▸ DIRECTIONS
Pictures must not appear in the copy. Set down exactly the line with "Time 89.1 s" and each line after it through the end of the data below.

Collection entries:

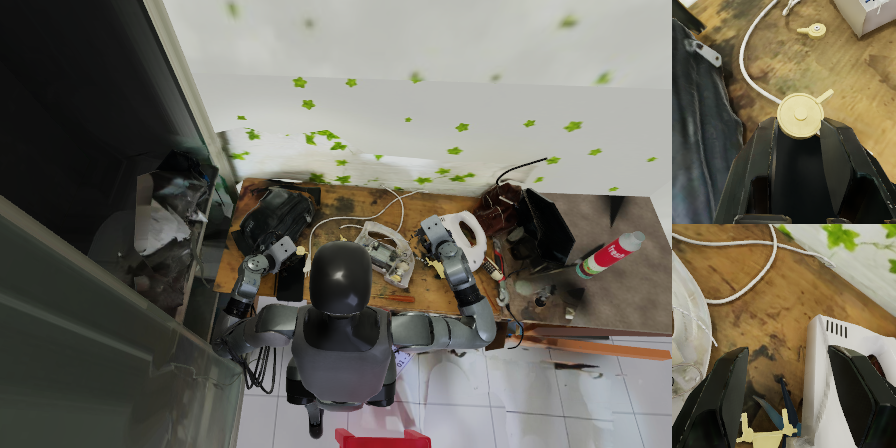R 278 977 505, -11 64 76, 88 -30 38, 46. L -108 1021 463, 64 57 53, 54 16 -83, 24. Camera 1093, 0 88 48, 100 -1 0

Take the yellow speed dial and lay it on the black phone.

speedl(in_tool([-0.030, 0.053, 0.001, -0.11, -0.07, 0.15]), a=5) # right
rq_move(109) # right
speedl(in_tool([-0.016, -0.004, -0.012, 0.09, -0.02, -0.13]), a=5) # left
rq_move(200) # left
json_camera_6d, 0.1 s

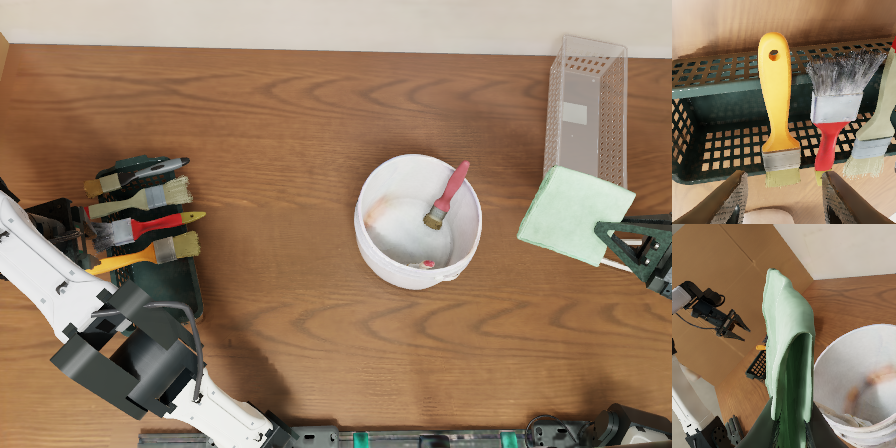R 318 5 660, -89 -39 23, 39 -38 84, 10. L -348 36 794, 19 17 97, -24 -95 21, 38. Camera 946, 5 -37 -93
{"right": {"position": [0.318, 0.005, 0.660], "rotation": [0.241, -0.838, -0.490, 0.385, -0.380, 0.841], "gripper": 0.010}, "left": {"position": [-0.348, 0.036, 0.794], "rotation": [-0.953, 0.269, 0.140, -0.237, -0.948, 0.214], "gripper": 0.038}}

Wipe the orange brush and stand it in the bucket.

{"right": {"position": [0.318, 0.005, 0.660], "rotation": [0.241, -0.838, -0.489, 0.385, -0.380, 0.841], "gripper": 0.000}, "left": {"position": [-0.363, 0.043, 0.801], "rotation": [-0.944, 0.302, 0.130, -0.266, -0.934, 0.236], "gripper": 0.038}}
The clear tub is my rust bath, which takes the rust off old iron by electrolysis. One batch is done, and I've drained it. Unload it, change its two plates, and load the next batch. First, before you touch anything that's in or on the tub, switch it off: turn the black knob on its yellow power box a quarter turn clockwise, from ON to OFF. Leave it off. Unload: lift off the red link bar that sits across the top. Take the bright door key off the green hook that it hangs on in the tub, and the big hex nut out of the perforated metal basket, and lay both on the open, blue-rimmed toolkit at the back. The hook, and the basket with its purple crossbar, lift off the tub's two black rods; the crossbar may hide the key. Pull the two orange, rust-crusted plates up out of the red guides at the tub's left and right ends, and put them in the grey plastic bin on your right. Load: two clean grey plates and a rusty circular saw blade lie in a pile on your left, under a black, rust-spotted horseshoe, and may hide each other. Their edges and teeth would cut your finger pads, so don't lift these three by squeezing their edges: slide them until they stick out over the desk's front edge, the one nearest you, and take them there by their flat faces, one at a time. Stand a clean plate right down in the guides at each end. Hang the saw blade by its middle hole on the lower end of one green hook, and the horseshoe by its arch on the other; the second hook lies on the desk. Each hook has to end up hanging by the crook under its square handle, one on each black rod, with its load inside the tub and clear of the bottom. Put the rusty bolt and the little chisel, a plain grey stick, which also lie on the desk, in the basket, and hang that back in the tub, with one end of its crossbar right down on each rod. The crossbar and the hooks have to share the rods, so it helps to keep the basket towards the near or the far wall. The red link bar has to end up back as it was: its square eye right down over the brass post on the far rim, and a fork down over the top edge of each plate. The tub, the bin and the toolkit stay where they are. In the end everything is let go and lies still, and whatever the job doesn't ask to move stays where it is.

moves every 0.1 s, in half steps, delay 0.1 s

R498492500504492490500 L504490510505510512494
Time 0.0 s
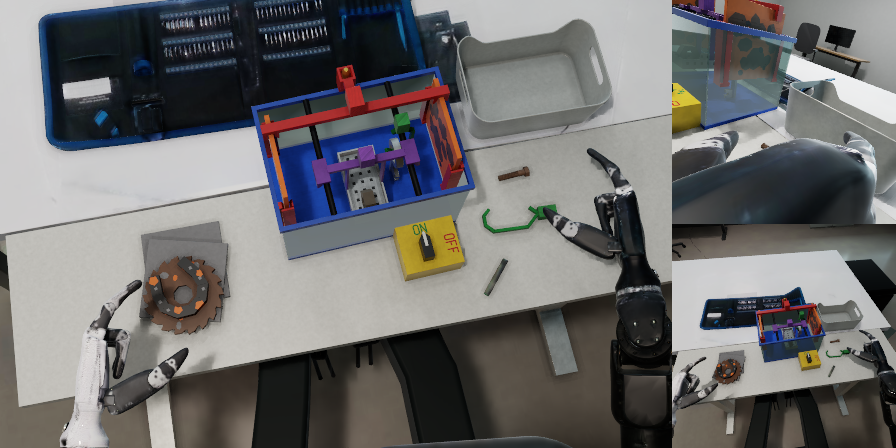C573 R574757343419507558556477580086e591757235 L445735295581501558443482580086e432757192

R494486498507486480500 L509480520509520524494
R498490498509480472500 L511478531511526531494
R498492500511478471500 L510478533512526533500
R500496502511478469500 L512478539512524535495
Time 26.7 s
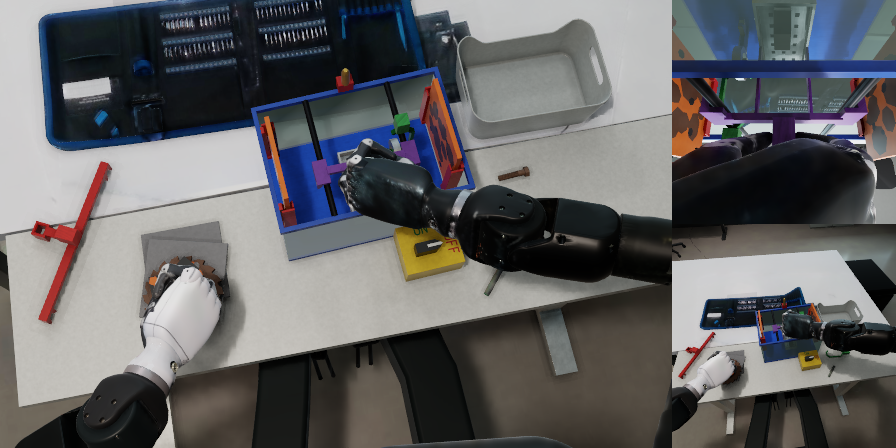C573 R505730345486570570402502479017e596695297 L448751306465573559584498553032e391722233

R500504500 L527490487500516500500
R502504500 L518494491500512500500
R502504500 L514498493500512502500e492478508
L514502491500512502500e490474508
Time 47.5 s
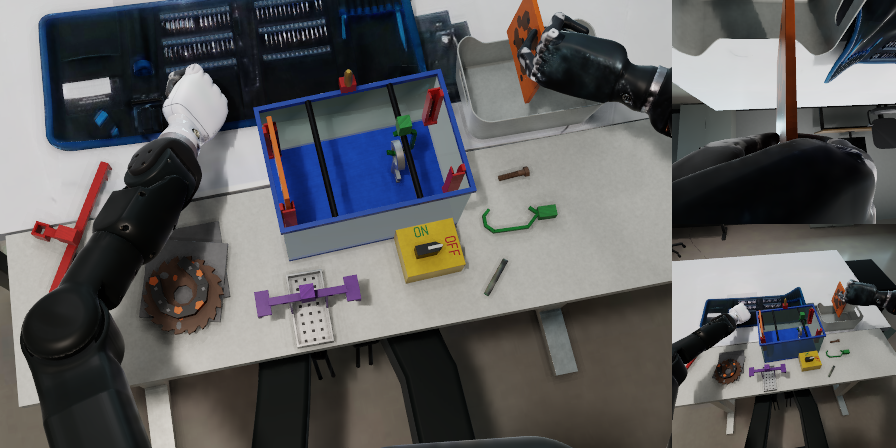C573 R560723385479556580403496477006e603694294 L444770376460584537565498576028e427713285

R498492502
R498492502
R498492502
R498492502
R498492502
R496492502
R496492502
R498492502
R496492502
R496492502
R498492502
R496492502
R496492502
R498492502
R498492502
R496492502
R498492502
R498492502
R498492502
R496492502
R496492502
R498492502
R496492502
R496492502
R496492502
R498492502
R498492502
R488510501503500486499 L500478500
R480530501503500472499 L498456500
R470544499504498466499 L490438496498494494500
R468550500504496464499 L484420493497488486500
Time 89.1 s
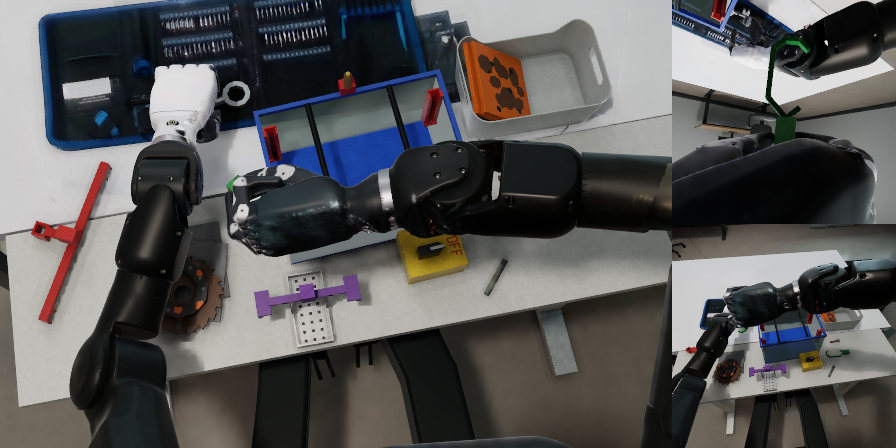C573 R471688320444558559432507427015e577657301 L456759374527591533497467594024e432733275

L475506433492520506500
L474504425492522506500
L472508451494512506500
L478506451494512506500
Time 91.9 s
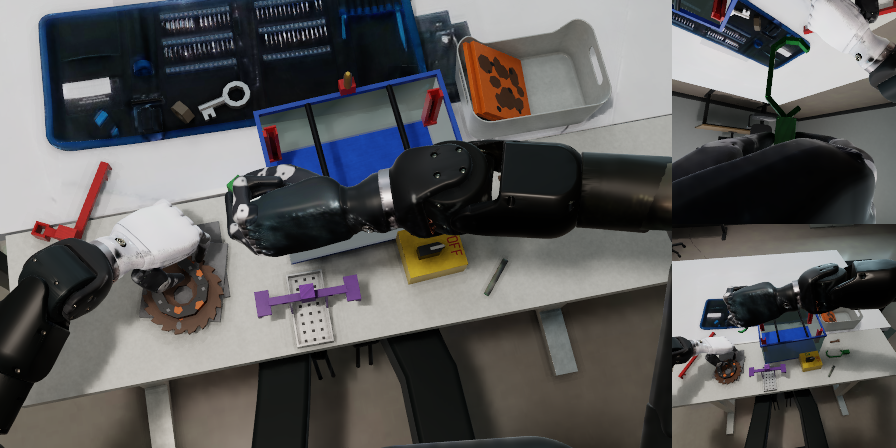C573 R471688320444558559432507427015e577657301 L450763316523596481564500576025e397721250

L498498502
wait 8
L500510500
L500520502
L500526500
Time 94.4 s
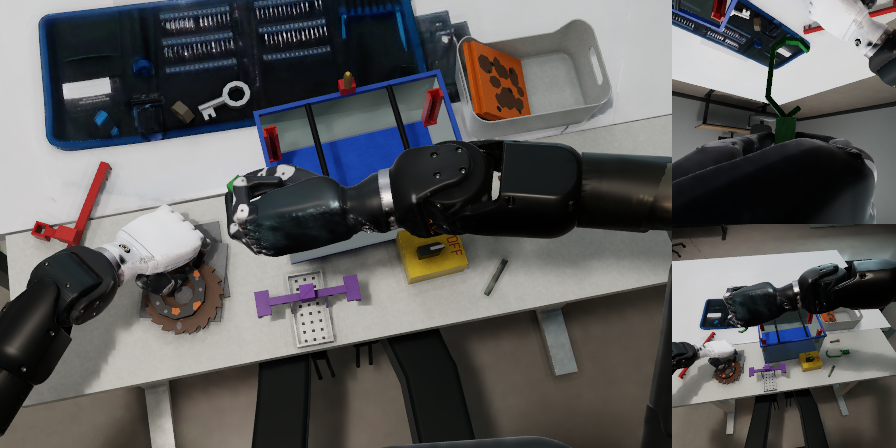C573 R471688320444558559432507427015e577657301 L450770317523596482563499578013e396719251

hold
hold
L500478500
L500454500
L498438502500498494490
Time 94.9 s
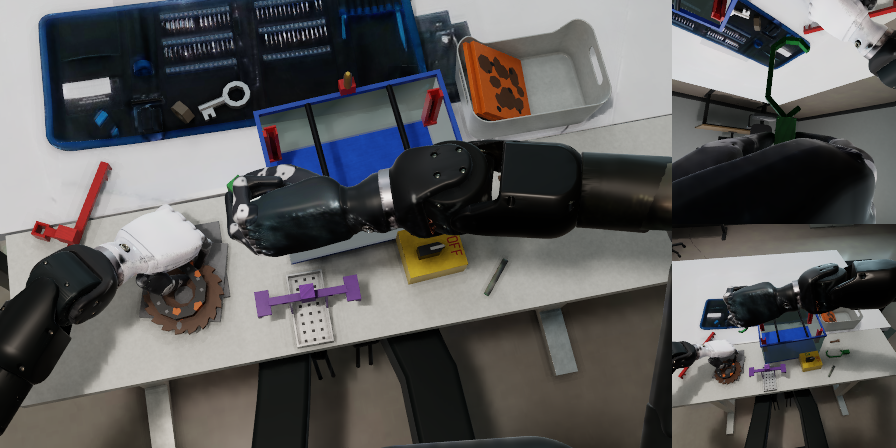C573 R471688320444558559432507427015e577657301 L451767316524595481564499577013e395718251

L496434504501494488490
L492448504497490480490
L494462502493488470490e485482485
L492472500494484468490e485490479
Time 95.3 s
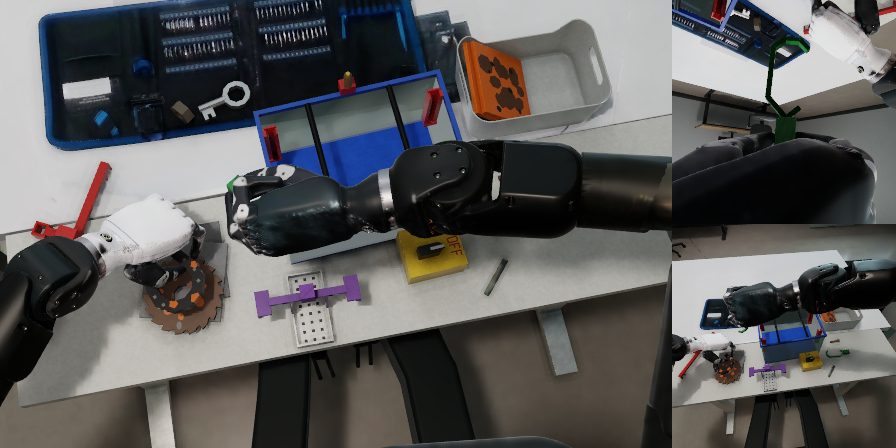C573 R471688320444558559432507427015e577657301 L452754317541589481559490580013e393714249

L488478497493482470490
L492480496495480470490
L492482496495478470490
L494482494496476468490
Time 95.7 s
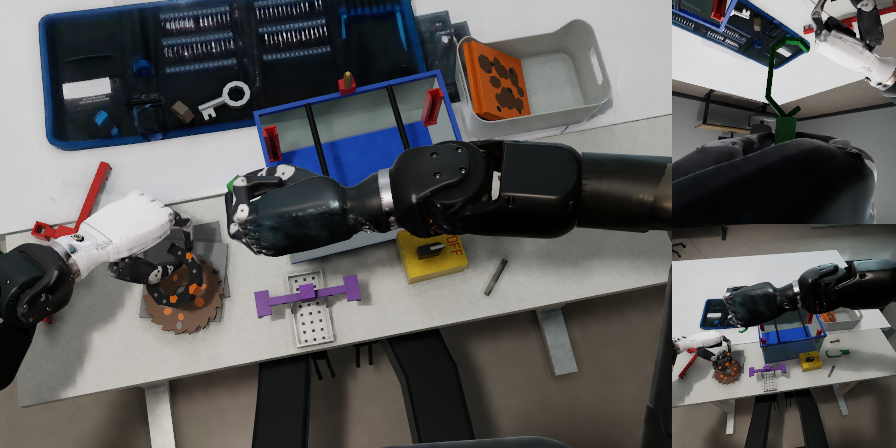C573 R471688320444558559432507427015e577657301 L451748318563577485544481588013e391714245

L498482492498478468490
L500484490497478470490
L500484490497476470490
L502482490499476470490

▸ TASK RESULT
Time 89.1 s
C573 R471688320444558559432507427015e577657301 L456759374527591533497467594024e432733275

L475506433492520506500
L474504425492522506500
L472508451494512506500
L478506451494512506500
Time 91.9 s
C573 R471688320444558559432507427015e577657301 L450763316523596481564500576025e397721250

L498498502
wait 8
L500510500
L500520502
L500526500
Time 94.4 s
C573 R471688320444558559432507427015e577657301 L450770317523596482563499578013e396719251

hold
hold
L500478500
L500454500
L498438502500498494490
Time 94.9 s
C573 R471688320444558559432507427015e577657301 L451767316524595481564499577013e395718251

L496434504501494488490
L492448504497490480490
L494462502493488470490e485482485
L492472500494484468490e485490479
Time 95.3 s
C573 R471688320444558559432507427015e577657301 L452754317541589481559490580013e393714249

L488478497493482470490
L492480496495480470490
L492482496495478470490
L494482494496476468490
Time 95.7 s
C573 R471688320444558559432507427015e577657301 L451748318563577485544481588013e391714245

L498482492498478468490
L500484490497478470490
L500484490497476470490
L502482490499476470490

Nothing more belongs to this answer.